Abstract

We have prepared two analogs of the antiestrogen tamoxifen that incorporate known DNA-crosslinking functions, a chloroethyl nitrosourea and a nitrosocarbamate moiety, and we have tested their bioactivities in cultures of human breast cancer cells. Both compounds bind to the estrogen receptor from MCF-7 cells, with relative binding affinities of 0.18% for the nitrosocarbamate derivative and 0.35% for the nitrosourea derivative, while the affinity of tamoxifen is 1.8%, and that of estradiol is set at 100%. The tamoxifen-nitrosocarbamate compound demonstrated a dose-related cytotoxicity by the colony formation and cell proliferation assays that was not blocked by estradiol in either estrogen receptor-positive MCF-7 cells or estrogen receptor-negative MDA-MB-231 cells, and thus, was not studied further. Tamoxifen-nitrosourea (TAM-NU) showed dose-related cytotoxicity in MCF-7 cells that was blocked by estradiol, whereas its activity in MDA-MB-231 cells was unaffected by estradiol.
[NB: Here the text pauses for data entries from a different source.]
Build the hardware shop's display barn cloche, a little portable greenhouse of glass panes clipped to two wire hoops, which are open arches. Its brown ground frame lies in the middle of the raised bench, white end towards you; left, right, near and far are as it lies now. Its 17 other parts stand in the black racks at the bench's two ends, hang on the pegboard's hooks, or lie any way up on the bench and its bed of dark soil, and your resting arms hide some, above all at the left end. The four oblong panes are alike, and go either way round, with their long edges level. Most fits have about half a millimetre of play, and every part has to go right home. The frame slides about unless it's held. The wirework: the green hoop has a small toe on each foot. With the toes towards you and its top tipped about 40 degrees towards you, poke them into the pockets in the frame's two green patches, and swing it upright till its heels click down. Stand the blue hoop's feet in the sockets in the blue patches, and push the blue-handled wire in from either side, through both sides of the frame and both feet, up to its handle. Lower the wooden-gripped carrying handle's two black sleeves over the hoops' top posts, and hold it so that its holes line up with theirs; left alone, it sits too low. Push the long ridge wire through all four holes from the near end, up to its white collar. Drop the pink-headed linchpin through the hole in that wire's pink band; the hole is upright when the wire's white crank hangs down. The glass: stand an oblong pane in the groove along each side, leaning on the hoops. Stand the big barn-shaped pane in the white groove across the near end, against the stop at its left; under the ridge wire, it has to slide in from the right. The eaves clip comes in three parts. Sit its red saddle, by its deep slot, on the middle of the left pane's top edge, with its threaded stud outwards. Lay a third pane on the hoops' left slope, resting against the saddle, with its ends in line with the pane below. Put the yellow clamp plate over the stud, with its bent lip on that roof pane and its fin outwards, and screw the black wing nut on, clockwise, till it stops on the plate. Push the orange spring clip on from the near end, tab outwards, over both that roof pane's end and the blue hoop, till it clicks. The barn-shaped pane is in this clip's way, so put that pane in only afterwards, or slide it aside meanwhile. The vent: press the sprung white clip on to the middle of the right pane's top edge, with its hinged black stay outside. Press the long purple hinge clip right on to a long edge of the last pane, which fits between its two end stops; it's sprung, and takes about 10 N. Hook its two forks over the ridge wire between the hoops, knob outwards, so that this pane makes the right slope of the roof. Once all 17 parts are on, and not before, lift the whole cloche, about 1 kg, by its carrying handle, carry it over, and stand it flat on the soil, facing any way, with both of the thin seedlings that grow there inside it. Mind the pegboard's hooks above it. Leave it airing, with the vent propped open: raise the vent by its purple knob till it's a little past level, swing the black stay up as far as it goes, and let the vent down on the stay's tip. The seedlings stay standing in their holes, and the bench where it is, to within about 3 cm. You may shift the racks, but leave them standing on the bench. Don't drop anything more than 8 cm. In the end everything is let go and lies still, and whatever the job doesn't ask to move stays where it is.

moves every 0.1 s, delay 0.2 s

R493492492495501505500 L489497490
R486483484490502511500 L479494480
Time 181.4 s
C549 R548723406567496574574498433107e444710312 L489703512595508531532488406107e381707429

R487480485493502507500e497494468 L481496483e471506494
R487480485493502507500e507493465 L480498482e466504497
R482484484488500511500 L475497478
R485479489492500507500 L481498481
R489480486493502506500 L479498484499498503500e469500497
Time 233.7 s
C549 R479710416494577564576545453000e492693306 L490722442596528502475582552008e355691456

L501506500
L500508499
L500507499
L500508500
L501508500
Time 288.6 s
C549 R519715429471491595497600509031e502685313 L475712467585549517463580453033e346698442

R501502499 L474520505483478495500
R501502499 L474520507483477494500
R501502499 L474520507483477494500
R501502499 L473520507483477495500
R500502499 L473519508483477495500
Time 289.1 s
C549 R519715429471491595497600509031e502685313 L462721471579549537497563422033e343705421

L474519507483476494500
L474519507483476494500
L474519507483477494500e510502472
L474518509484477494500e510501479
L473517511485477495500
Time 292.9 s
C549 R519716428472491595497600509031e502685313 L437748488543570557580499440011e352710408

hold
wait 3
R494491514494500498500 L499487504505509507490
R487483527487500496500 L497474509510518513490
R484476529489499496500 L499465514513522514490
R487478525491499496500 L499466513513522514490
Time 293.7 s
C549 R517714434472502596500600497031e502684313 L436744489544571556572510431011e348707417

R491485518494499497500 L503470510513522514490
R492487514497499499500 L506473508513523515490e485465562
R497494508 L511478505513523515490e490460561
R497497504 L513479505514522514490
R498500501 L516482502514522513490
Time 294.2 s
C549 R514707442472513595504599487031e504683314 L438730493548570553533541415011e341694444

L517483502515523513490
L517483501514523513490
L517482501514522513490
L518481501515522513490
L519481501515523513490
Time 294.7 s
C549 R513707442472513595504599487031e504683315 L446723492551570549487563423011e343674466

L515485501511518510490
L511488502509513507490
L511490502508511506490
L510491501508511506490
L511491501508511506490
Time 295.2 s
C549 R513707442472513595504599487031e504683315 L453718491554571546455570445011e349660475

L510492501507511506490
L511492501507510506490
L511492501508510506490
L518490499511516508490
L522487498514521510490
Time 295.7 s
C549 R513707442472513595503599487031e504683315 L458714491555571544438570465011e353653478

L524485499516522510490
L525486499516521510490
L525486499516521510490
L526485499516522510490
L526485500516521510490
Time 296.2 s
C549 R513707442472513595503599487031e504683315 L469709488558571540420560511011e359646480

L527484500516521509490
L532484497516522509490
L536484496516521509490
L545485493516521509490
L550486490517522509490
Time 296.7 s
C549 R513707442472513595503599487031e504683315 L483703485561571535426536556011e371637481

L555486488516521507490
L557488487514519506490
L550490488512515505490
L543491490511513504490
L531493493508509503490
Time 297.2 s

N-2-(4-t-butylphenoxy)ethyl-N'-chloroethyl-N'-nitrosourea (BPE-NU), a control compound which contains the nitrosourea moiety but does not bind to the estrogen receptor, had no effect on cell proliferation or colony formation in MCF-7 cells, but was very inhibitory in the receptor-negative MDA-MB-231 cells. In contrast, TAM-NU was more active in the receptor-positive MCF-7 cells than in the MDA-MB-231 line. Thus, because TAM-NU appears to be active selectively against the receptor-positive cell line, and because this activity is suppressible by estradiol, its cytotoxic effect seems to be mediated via the estrogen receptor. However, since TAM-NU is active only in prolonged treatment protocols, it appears likely that its cytotoxic activity results from the hormone antagonistic effect of the hydrolysis product of TAM-NU (bis-desmethyltamoxifen), rather than from a direct receptor-mediated, DNA-directed cytotoxic action of TAM-NU itself. This study stresses the need for the use of appropriate control compounds and cell systems in order to assess whether the toxic activity displayed by hormone-cytotoxic conjugates is mediated by receptor interactions and whether it operates through the intended toxic mechanism.